Publicado 24/03/2025 06:22

Ayuso acusa o "regime de terror" de Sánchez de se dedicar a "humilhar e desacreditar" os oponentes políticos

Ele faz alusão a um grande número de artistas que "não aguentam mais", mas não dizem nada porque, caso contrário, serão "esfaqueados publicamente em praça pública".

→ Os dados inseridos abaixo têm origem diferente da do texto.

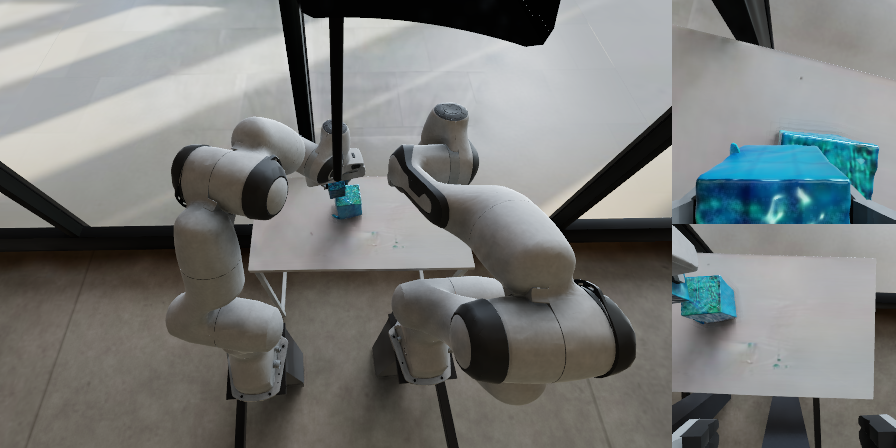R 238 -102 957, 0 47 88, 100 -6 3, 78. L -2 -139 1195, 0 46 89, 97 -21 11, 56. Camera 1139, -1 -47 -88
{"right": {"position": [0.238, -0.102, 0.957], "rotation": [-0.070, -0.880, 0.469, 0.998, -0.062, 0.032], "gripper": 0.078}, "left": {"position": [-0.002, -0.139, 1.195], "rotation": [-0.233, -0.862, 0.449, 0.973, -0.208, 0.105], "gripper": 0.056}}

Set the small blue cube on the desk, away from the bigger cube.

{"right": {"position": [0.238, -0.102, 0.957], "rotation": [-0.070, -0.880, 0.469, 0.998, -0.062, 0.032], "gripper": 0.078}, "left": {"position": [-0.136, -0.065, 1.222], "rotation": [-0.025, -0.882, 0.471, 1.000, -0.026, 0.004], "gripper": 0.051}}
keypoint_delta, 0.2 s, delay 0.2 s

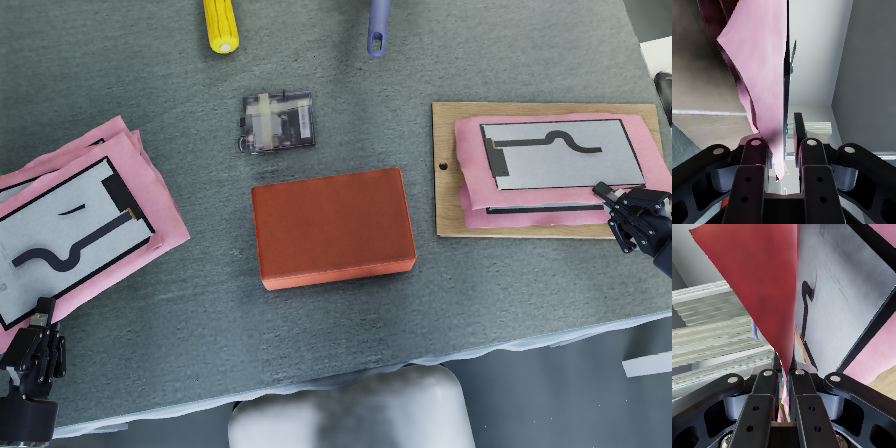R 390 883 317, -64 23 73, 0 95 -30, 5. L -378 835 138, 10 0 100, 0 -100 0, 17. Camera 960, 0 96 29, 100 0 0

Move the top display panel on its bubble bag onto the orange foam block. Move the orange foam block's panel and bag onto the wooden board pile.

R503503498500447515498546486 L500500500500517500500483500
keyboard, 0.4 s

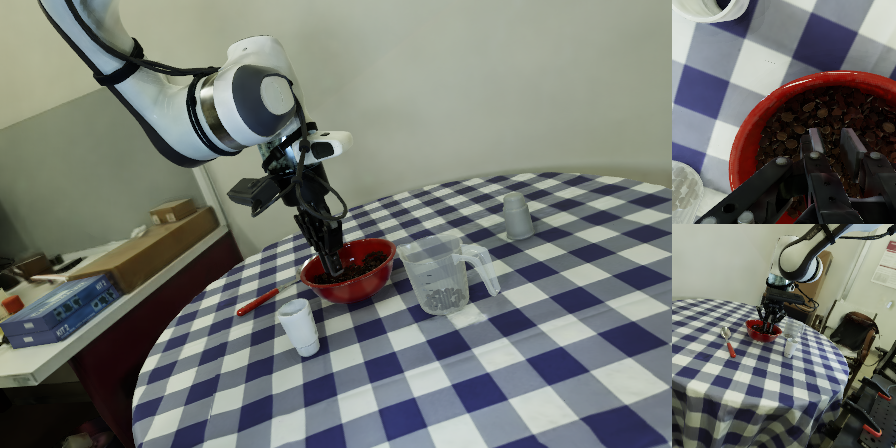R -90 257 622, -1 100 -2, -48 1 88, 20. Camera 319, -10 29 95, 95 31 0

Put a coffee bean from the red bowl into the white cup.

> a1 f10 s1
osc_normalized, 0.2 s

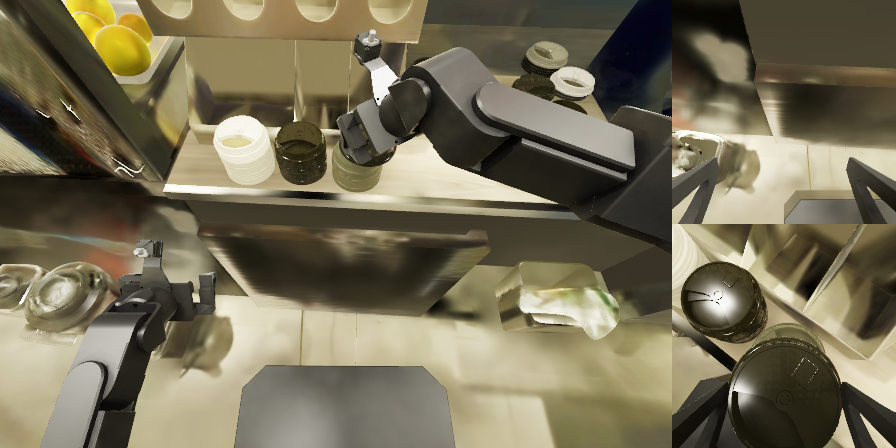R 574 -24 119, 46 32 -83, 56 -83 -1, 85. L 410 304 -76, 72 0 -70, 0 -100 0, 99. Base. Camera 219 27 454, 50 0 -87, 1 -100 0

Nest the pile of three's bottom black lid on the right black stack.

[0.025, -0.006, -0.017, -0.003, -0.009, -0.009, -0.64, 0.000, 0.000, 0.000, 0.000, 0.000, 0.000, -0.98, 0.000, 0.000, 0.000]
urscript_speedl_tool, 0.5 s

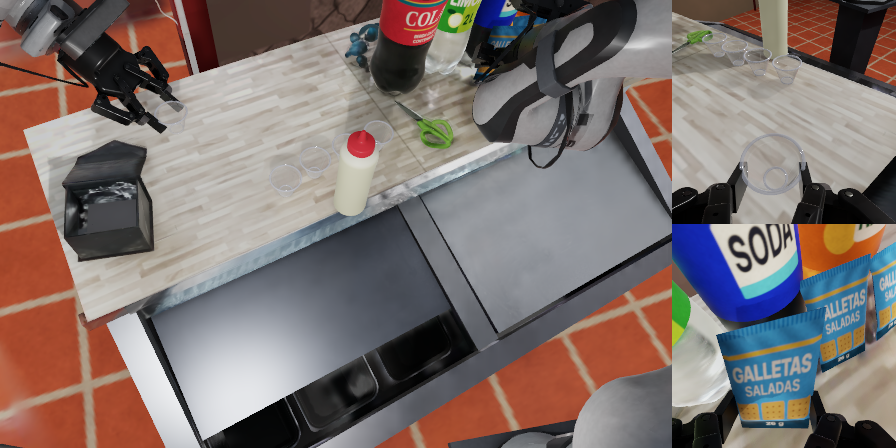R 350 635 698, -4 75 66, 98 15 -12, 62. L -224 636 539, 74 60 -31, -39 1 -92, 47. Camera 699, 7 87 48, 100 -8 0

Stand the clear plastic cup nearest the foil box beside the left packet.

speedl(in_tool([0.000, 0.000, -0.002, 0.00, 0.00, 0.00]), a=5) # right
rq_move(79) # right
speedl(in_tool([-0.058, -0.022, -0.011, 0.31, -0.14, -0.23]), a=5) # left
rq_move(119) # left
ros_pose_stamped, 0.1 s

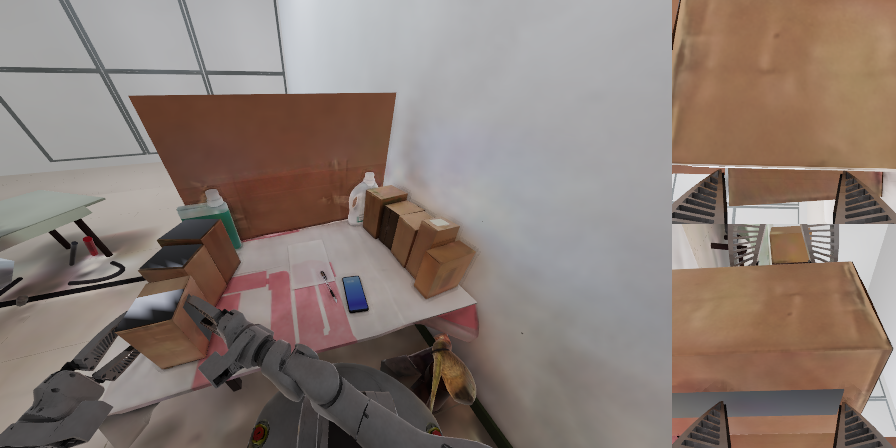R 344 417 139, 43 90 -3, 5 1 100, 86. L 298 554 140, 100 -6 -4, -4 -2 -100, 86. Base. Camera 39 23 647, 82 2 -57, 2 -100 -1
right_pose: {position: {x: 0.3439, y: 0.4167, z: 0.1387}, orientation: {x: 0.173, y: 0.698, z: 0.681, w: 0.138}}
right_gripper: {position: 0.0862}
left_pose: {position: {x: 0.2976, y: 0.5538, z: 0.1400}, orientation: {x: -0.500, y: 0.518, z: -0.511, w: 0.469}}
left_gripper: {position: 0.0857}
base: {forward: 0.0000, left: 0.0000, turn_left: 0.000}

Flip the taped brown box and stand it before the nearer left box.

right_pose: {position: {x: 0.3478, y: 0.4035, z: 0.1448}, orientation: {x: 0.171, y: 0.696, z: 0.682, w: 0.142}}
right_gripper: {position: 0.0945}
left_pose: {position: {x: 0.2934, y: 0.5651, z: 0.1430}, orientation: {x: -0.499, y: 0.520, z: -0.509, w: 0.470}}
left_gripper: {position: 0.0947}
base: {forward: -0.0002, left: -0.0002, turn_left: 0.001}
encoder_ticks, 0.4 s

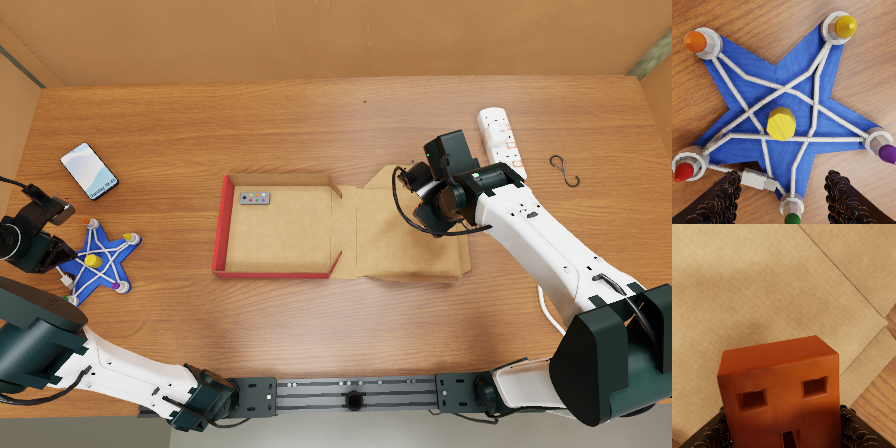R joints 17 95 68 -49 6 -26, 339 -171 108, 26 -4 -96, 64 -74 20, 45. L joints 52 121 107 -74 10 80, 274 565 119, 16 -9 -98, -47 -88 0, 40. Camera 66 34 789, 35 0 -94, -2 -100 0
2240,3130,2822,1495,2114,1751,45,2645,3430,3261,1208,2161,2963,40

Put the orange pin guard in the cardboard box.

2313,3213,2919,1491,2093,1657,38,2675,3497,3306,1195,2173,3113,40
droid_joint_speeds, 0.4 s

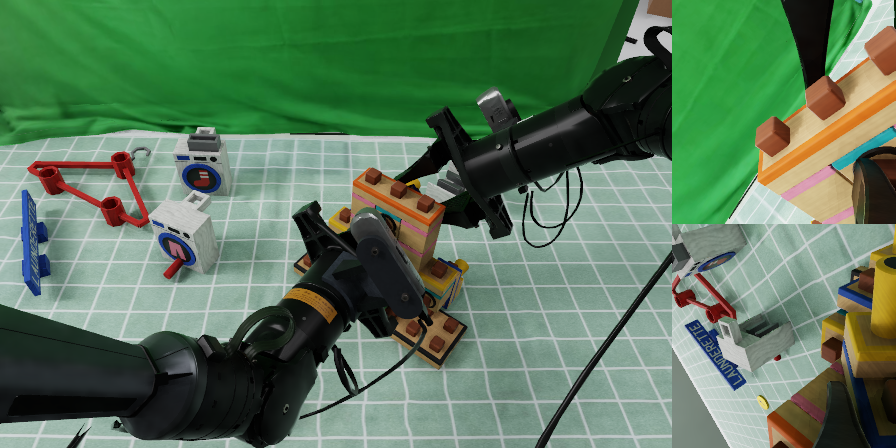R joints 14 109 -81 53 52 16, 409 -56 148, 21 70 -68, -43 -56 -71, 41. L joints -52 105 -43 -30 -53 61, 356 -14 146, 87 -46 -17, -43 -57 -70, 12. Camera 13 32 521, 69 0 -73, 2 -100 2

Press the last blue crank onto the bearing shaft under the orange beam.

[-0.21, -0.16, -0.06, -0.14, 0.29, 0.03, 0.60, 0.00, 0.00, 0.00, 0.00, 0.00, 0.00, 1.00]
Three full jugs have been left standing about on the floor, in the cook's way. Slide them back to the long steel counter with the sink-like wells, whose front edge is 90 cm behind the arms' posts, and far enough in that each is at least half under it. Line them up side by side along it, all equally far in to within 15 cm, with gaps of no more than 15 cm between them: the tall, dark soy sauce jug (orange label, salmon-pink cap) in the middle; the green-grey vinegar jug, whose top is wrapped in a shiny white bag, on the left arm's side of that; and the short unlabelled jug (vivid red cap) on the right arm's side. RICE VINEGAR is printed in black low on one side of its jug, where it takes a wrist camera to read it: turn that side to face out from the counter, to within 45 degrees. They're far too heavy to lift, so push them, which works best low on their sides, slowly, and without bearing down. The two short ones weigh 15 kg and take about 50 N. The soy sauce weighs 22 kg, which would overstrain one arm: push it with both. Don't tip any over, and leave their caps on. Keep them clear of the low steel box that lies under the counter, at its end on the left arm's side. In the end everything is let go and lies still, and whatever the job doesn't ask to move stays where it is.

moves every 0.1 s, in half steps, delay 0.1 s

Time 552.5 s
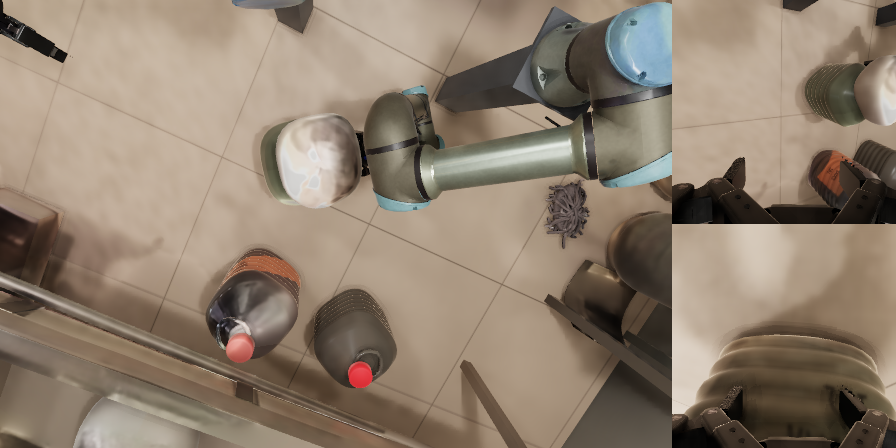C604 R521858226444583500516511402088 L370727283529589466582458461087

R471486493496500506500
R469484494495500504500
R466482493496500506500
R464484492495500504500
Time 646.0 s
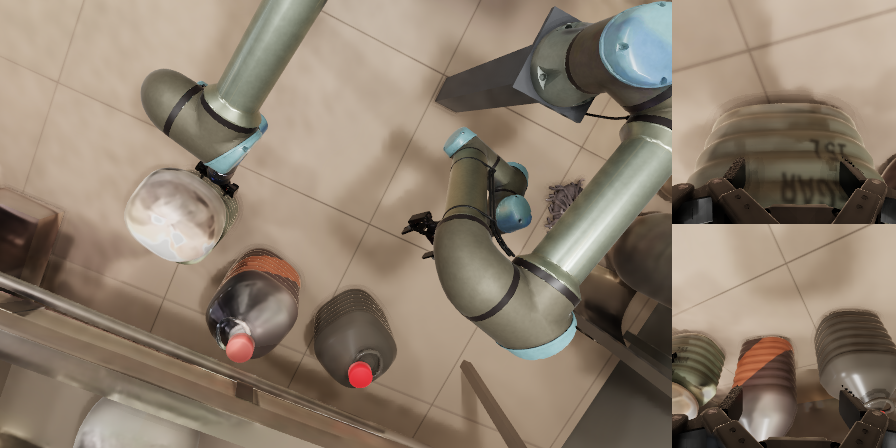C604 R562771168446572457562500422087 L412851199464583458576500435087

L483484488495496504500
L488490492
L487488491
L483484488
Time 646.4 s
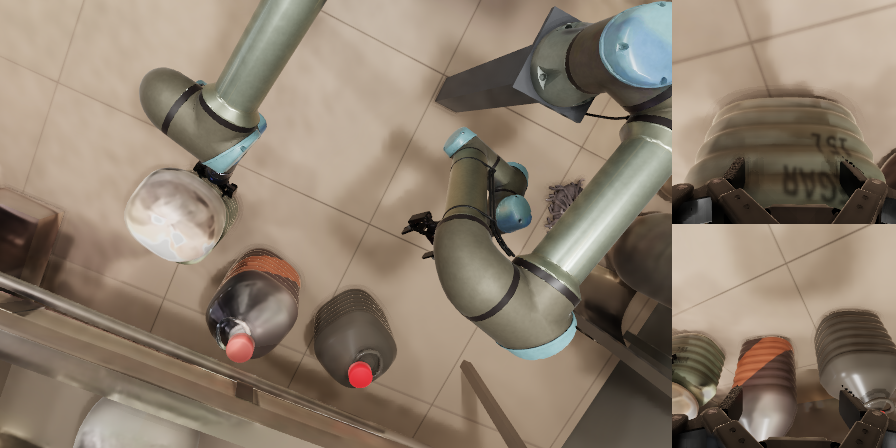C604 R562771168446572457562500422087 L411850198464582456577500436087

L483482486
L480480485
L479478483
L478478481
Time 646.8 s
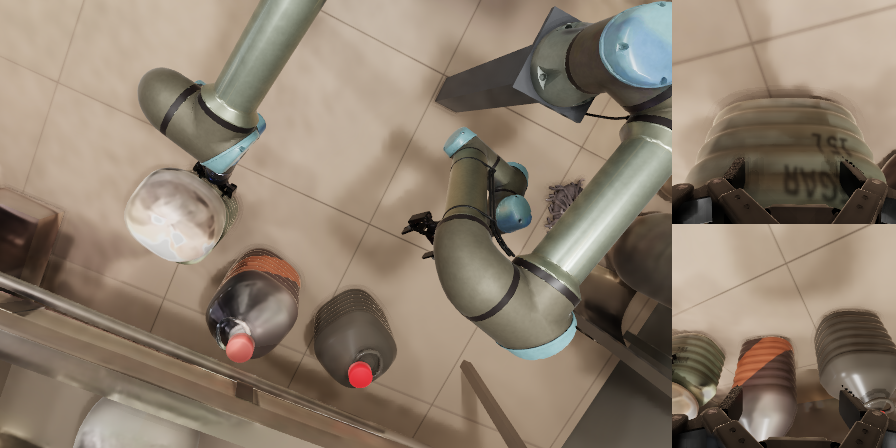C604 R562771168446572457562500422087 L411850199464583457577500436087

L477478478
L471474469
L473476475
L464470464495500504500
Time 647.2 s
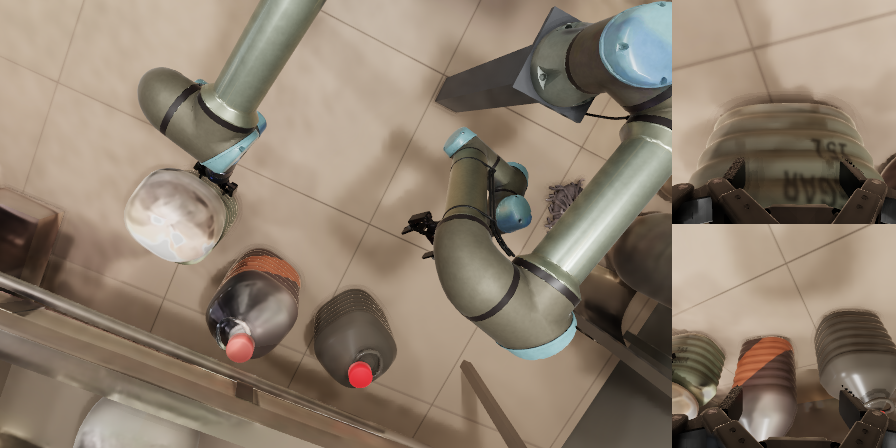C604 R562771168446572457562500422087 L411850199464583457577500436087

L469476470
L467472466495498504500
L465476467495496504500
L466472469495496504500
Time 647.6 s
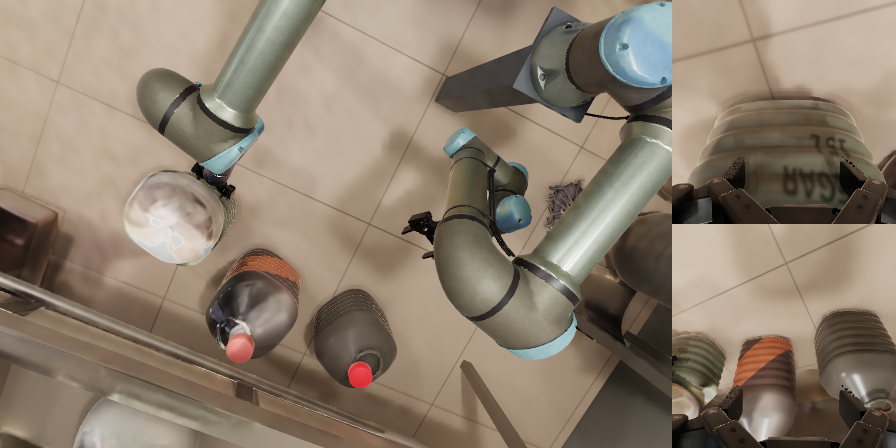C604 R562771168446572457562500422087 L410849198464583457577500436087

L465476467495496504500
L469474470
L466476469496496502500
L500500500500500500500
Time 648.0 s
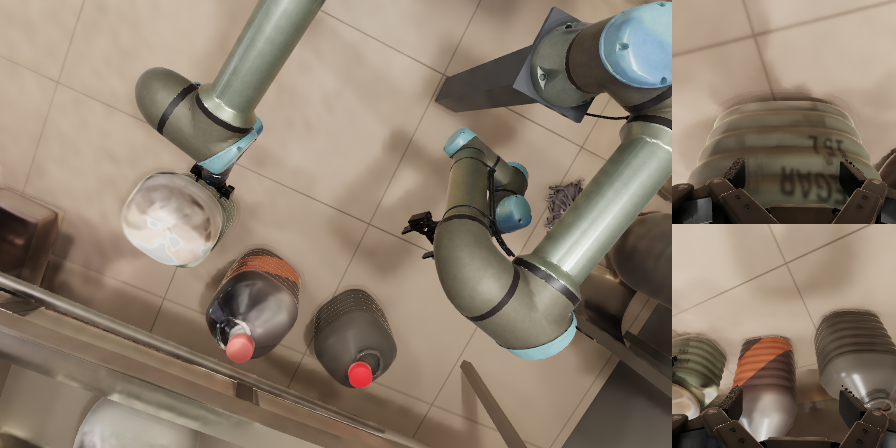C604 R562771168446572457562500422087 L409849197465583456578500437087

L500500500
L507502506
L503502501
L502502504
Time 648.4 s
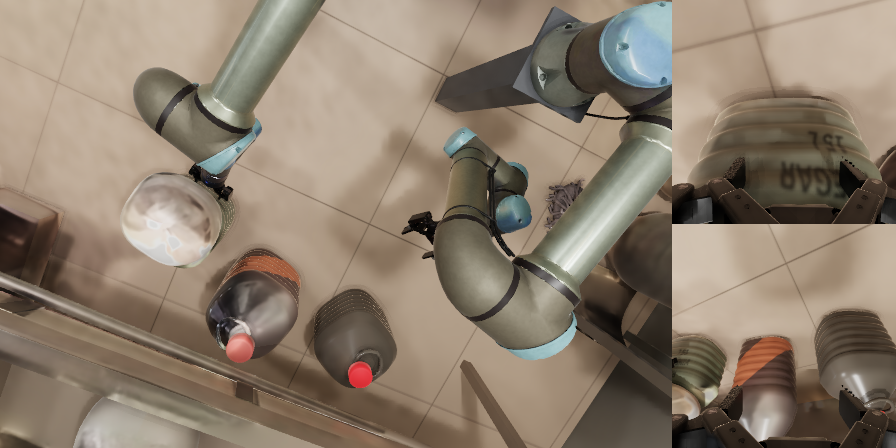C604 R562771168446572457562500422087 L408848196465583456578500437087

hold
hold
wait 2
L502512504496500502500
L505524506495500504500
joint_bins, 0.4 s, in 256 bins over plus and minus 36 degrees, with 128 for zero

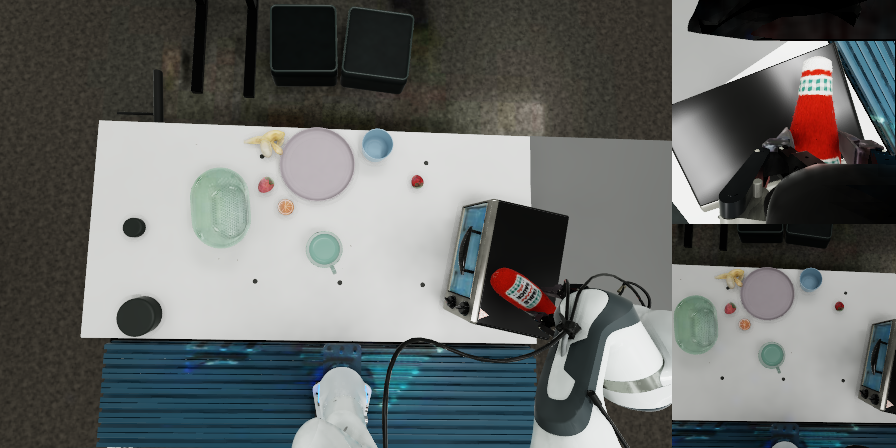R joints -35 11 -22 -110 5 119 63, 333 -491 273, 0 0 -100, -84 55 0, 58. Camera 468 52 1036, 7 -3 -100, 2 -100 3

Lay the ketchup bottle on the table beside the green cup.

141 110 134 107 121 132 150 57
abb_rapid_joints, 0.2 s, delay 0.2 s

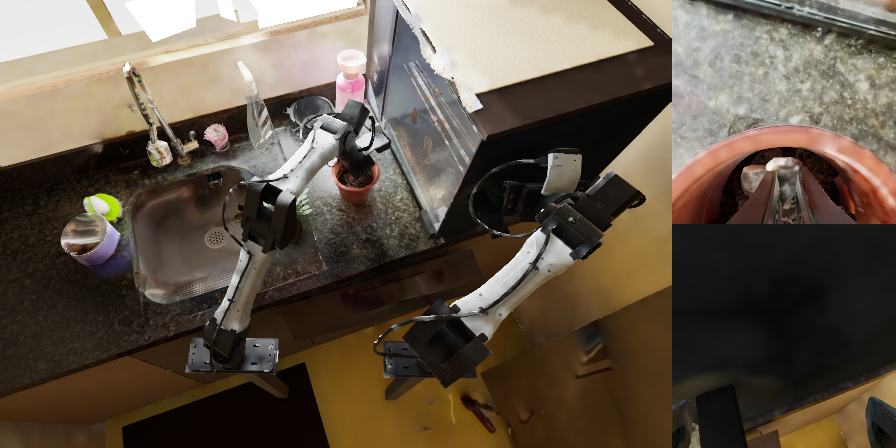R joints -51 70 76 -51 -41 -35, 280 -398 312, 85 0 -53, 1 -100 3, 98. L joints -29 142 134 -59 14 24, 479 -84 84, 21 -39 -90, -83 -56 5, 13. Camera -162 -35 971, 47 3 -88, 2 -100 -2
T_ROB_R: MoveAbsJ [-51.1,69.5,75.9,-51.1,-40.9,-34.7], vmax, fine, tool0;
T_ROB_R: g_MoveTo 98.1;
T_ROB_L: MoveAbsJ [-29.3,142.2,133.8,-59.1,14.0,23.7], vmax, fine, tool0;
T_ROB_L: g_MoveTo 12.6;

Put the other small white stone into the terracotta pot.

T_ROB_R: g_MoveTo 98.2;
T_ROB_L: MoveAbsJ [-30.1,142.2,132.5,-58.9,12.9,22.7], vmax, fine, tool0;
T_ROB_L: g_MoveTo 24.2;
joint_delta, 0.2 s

A presidente da Comunidade de Madri, Isabel Díaz Ayuso, durante um café da manhã da Europa Press no Rosewood Villa Magna Hotel, em 24 de março de 2025, em Madri (Espanha).
Eduardo Parra - Europa Press

MADRID, 24 mar. (EUROPA PRESS) -

A presidente da Comunidade de Madri, Isabel Díaz Ayuso, denunciou nesta segunda-feira o "regime de terror" imposto pelo presidente do governo, Pedro Sánchez, que se dedica a "humilhar e desacreditar" os opositores políticos e tudo o que não está alinhado com o "sanchezismo".

"Quanto mais sozinho Sánchez se torna, mais encurralado e desacreditado ele fica, mais perigoso ele é, porque essa situação é sua especialidade e hoje todos sabemos que, para sobreviver, ele é capaz de vender toda a Espanha. E para isso, ele vem instalando esse regime de terror há algum tempo, que consiste em 'ou comigo ou contra mim'", defendeu o líder regional em um café da manhã organizado pela Europa Press.

Ela fez alusão a "várias empresas e artistas" que, em particular, dizem que isso "não pode mais ser tolerado". "Mas, então, onde eles dizem isso? Para serem esfaqueados publicamente na mesma tarde em uma praça pública? Para serem submetidos a inspeções fiscais, inspeções trabalhistas e terem seu prestígio destruído? Sim, é isso que está acontecendo, e em uma velocidade cada vez maior", alertou.

Embora tenha assegurado que eles querem "alienar, quebrar e desacreditar" a Espanha, ele afirmou que não permitirá que isso aconteça. "Estamos em um momento em que uma empresa, um embaixador como o da Coreia, um artista, um jornalista ou um meio de comunicação que não diz abertamente 'Estou com o Sanchismo, estou com Pedro Sánchez' é perseguido, atacado e expulso", disse ele.

Nessa linha, o líder madrilenho enfatizou que estão tentando acabar com "tudo que possa beneficiar o adversário político", aludindo, entre outros, ao desfile do Exército do Segundo de Maio.

"Tudo o que não está dentro do regime é atacado, humilhado, perseguido e desacreditado, e você não pode imaginar o número de empresas, artistas, pessoas que têm um nome público que lhe dizem em particular que isso não é mais aceitável, pelo amor de Deus, deve haver uma mudança", afirmou.